GeoNeRF: Generalizing NeRF with Geometry Priors

Johari, Mohammad Mahdi
•
Lepoittevin, Yann
•
Fleuret, Francois  
January 1, 2022
2022 Ieee/Cvf Conference On Computer Vision And Pattern Recognition (Cvpr 2022)
IEEE/CVF Conference on Computer Vision and Pattern Recognition (CVPR)

We present GeoNeRF, a generalizable photorealistic novel view synthesis method based on neural radiance fields. Our approach consists of two main stages: a geometry reasoner and a renderer. To render a novel view, the geometry reasoner first constructs cascaded cost volumes for each nearby source view.
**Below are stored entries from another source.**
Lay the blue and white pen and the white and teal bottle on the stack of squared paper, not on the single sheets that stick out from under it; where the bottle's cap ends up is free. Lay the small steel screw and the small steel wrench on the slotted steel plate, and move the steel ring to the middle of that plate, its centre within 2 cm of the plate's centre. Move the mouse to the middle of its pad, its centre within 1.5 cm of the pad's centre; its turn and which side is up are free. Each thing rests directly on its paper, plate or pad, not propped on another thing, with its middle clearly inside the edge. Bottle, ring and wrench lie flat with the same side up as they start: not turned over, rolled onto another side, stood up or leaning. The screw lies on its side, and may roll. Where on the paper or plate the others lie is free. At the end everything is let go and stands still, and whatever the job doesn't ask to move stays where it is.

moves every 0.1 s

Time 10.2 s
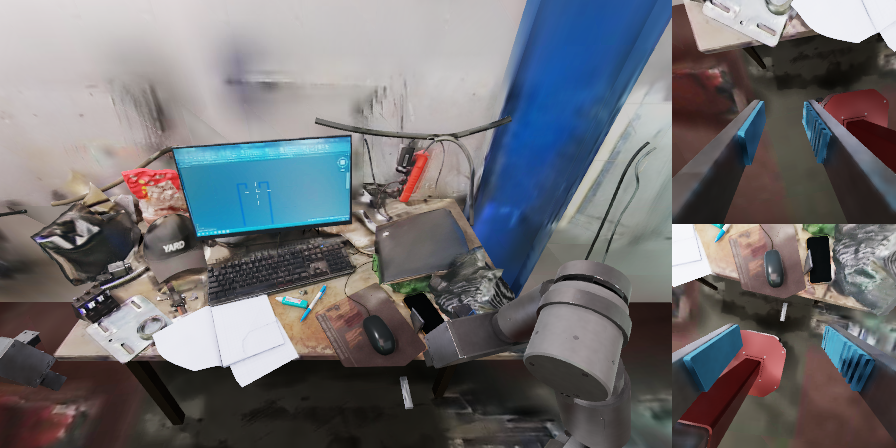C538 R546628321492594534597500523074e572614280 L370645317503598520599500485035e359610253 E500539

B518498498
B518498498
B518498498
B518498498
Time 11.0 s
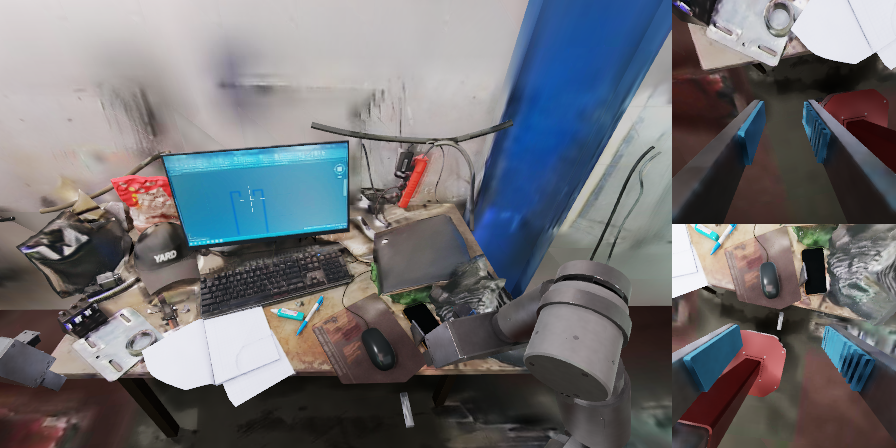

Then, using a Transformer-based attention mechanism and the cascaded cost volumes, the renderer infers geometry and appearance, and renders detailed images via classical volume rendering techniques. This architecture, in particular, allows sophisticated occlusion reasoning, gathering information from consistent source views. Moreover, our method can easily be fine-tuned on a single scene, and renders competitive results with per-scene optimized neural rendering methods with a fraction of computational cost. Experiments show that GeoNeRF outperforms state-of-the-art generalizable neural rendering models on various synthetic and real datasets. Lastly, with a slight modification to the geometry reasoner, we also propose an alternative model that adapts to RGBD images. This model directly exploits the depth information often available thanks to depth sensors.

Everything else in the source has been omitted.